Banyak protein penting dalam sistem biologis manusia ditemukan pertama kali pada ragi ketika dipelajari homolognya; protein tersebut antara lain protein siklus sel (cell cyle proteins), protein pensinyalan (signaling proteins), dan enzim pemrosesan protein. S. cerevisiae saat ini adalah satu-satunya sel ragi yang diketahui memiliki badan Berkeley (Berkeley bodies), yang terlibat dalam jalur sekretori tertentu. Antibodi terhadap S. cerevisiae ditemukan pada 60-70% pasien dengan penyakit Crohn (Crohn's disease) dan 10-15% pasien dengan kolitis ulserativa (dan 8% ditemukan pada kontrol sehat).[2] S. c diketahui berperan pada karakteristik bau roti, akibat keberadaan prolin dan ornithine di dalam ragi. Kedua senyawa tersebut merupakan prekursor dari 2-Acetyl-1-pyrroline, suatu zat yang memberikan bau khas pada roti.[3]

Etimologi

"Saccharomyces" berasal dari bahasa Yunani Latin yang berarti "jamur gula", saccharon (σάκχαρον) berarti "gula" dan myces (μύκης) berarti "jamur".[4][5] cerevisiae berasal dari bahasa Latin yang berarti "bir".[6]

Biologi

Ekologi

Di alam, sel ragi ditemukan banyak pada permukaan buah yang matang seperti anggur (sebelum matang, anggur hampir bebas dari ragi).[7] Karena S. cerevisiae tidak dapat ditransportasikan pada udara, diperlukan vektor untuk berpindah tempat.

Ratu tawon yang melewati musim dingin saat dewasa (Vespa crabro dan Polistes spp.) dapat menampung sel ragi dari musim gugur ke musim semi dan mengirimkannya ke keturunannya. Usus Polistes dominula menampung galur S. cerevisiae serta hibrida S. cerevisiae × S. paradoxus. Stefanini dkk. (2016) menunjukkan bahwa usus Polistes dominula mendukung perkawinan galur S. cerevisiae, baik di antara spesies mereka sendiri maupun dengan sel S. paradoxus dengan memberikan kondisi lingkungan yang mendorong sporulasi sel dan perkecambahan spora.[8]

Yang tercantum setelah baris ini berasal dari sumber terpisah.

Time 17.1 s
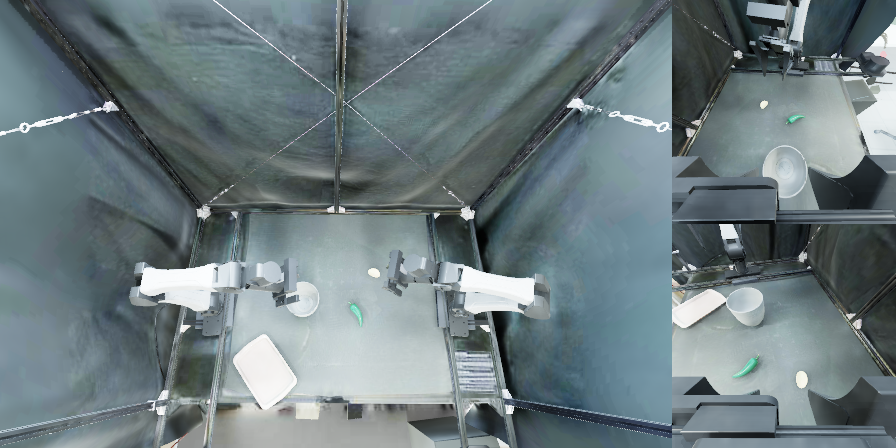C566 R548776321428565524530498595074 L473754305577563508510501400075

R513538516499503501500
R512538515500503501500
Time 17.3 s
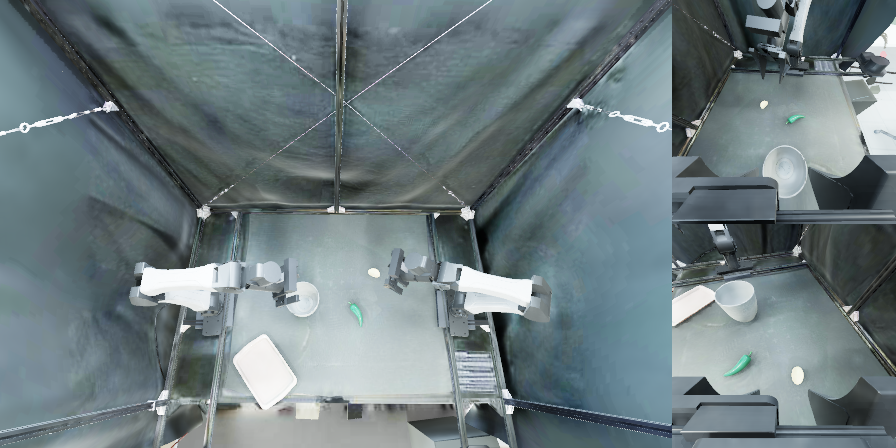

Suhu optimal untuk pertumbuhan S. cerevisiae adalah 30-35 ° C (86–95 ° F)[9]

Siklus hidup

Dua bentuk sel ragi dapat bertahan hidup dan tumbuh: haploid dan diploid. Sel-sel haploid menjalani siklus hidup mitosis dan pertumbuhan yang sederhana, dan dalam kondisi stres yang tinggi, secara umum, akan mati. Ini merupakan bentuk kehidupan aseksual dari ragi. Sel-sel diploid (bentuk preferensial ragi) juga menjalani siklus hidup mitosis dan pertumbuhan yang sederhana. Tingkat kemajuan siklus sel mitosis sering berbeda secara substansial antara sel haploid dan diploid.[10] Dalam kondisi stres, sel diploid dapat mengalami sporulasi, memasuki meiosis dan menghasilkan empat spora haploid, yang selanjutnya dapat kawin. Ini merupakan bentuk kehidupan seksual dari jamur. Dalam kondisi optimal, sel ragi dapat menggandakan populasinya setiap 100 menit.[11] Namun, tingkat pertumbuhan sangat bervariasi tergantung dari galur maupun kondisi lingkungan.[12] Umur replikatif rata-rata ragi adalah sekitar 26 pembelahan sel.[13][14]

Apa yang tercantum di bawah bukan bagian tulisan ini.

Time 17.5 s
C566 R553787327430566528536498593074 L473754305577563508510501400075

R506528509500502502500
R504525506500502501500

Di alam liar, mutasi resesif yang merusak terakumulasi selama periode reproduksi aseksual, dan dikembalikan ke kondisi semula selama selfing: pengembalian ini disebut "pembaruan genom" (genome renewal).[15]

Kebutuhan nutrisi

Semua strain S. cerevisiae dapat tumbuh secara aerob pada glukosa, maltosa, dan trehalosa dan sulit tumbuh pada laktosa dan selobiosa. Sedangkan pertumbuhan pada gula lain bervariasi. Galaktosa dan fruktosa terbukti menjadi dua gula fermentasi terbaik. Kemampuan ragi untuk menggunakan gula yang berbeda tergantung pada kondisi lingkungan apakah aerob atau anaerob. Beberapa galur tidak dapat tumbuh secara anaerob pada sukrosa dan trehalosa.

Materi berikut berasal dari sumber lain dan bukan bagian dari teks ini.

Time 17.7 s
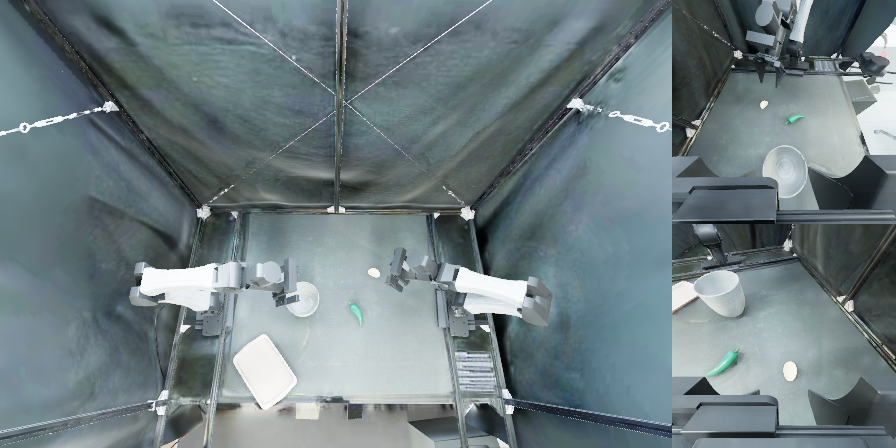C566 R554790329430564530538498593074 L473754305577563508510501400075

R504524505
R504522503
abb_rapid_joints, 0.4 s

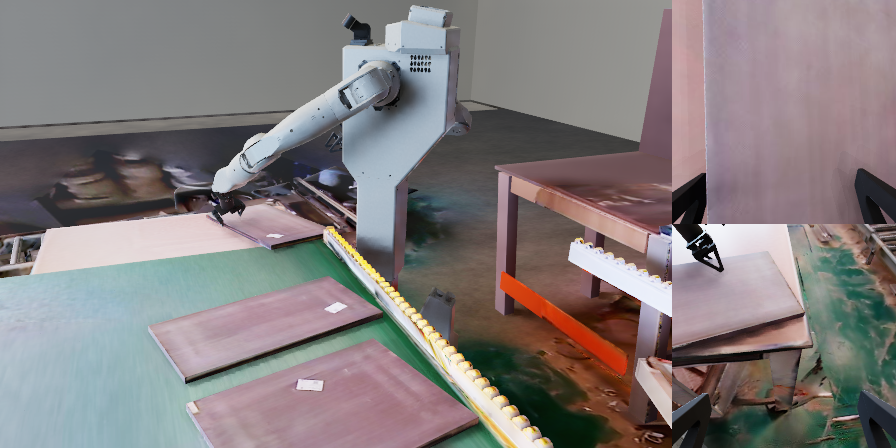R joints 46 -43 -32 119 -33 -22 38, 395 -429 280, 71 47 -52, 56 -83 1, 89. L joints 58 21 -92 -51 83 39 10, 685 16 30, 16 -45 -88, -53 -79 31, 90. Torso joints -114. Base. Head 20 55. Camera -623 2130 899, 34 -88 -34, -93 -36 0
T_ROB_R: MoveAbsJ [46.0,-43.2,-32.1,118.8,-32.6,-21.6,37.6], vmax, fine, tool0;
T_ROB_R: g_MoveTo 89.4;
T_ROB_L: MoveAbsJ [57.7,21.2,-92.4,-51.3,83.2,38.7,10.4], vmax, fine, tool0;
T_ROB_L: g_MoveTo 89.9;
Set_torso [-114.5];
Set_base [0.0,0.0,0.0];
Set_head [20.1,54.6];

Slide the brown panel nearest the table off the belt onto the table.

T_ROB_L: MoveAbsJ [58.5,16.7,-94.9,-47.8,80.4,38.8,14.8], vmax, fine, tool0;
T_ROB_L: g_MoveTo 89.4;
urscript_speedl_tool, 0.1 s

Semua galur dapat menggunakan amonia dan urea sebagai satu-satunya sumber nitrogen, tetapi tidak dapat menggunakan nitrat, karena tidak memiliki kemampuan untuk mereduksinya menjadi ion amonium. Mereka juga dapat menggunakan sebagian besar asam amino, peptida, dan basa nitrogen sebagai sumber nitrogen. Walaupun demikian, histidin, glisin, sistein, dan lisin, tidak mudah digunakan. S. cerevisiae tidak mengekresikan protease, sehingga protein ekstraseluler tidak dapat dimetabolisme.

Ragi juga memiliki kebutuhan akan fosfor, yang akan diasimilasi sebagai ion dihidrogen fosfat dan sulfur, yang nantinya dapat diasimilasi sebagai ion sulfat atau sebagai senyawa sulfur organik seperti asam amino metionin dan sistein. Beberapa logam, seperti magnesium, besi, kalsium, dan seng, juga dibutuhkan untuk pertumbuhan ragi yang baik.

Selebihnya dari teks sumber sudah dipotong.